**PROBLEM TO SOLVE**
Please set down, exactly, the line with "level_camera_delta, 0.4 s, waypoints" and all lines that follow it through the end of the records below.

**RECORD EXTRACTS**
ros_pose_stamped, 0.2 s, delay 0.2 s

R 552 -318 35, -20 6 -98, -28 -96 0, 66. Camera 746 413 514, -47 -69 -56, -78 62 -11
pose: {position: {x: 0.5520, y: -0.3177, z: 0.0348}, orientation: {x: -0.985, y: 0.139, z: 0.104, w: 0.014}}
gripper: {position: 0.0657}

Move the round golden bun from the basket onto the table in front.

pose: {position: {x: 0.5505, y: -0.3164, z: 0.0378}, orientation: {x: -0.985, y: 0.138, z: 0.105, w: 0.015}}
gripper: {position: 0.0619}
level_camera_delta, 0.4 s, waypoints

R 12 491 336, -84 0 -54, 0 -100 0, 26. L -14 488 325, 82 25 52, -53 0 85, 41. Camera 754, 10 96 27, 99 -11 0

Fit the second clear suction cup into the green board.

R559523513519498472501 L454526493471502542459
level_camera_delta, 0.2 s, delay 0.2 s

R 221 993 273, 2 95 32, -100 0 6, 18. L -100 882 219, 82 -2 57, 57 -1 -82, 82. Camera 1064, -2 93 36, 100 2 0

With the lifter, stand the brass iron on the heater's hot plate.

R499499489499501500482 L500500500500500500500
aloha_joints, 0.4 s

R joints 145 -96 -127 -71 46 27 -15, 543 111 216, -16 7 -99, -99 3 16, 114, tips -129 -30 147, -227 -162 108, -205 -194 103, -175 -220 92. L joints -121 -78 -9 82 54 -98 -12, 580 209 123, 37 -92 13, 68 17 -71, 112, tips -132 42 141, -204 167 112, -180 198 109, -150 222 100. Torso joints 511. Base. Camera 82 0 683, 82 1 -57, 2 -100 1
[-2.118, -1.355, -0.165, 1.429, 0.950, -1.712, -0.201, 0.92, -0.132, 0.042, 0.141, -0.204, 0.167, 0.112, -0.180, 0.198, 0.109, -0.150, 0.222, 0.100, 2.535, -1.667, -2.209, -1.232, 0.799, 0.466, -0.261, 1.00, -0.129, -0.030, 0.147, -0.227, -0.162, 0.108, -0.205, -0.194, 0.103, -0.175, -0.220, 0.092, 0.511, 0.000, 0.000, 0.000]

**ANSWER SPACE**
level_camera_delta, 0.4 s, waypoints

R 12 491 336, -84 0 -54, 0 -100 0, 26. L -14 488 325, 82 25 52, -53 0 85, 41. Camera 754, 10 96 27, 99 -11 0

Fit the second clear suction cup into the green board.

R559523513519498472501 L454526493471502542459
level_camera_delta, 0.2 s, delay 0.2 s

R 221 993 273, 2 95 32, -100 0 6, 18. L -100 882 219, 82 -2 57, 57 -1 -82, 82. Camera 1064, -2 93 36, 100 2 0

With the lifter, stand the brass iron on the heater's hot plate.

R499499489499501500482 L500500500500500500500
aloha_joints, 0.4 s

R joints 145 -96 -127 -71 46 27 -15, 543 111 216, -16 7 -99, -99 3 16, 114, tips -129 -30 147, -227 -162 108, -205 -194 103, -175 -220 92. L joints -121 -78 -9 82 54 -98 -12, 580 209 123, 37 -92 13, 68 17 -71, 112, tips -132 42 141, -204 167 112, -180 198 109, -150 222 100. Torso joints 511. Base. Camera 82 0 683, 82 1 -57, 2 -100 1
[-2.118, -1.355, -0.165, 1.429, 0.950, -1.712, -0.201, 0.92, -0.132, 0.042, 0.141, -0.204, 0.167, 0.112, -0.180, 0.198, 0.109, -0.150, 0.222, 0.100, 2.535, -1.667, -2.209, -1.232, 0.799, 0.466, -0.261, 1.00, -0.129, -0.030, 0.147, -0.227, -0.162, 0.108, -0.205, -0.194, 0.103, -0.175, -0.220, 0.092, 0.511, 0.000, 0.000, 0.000]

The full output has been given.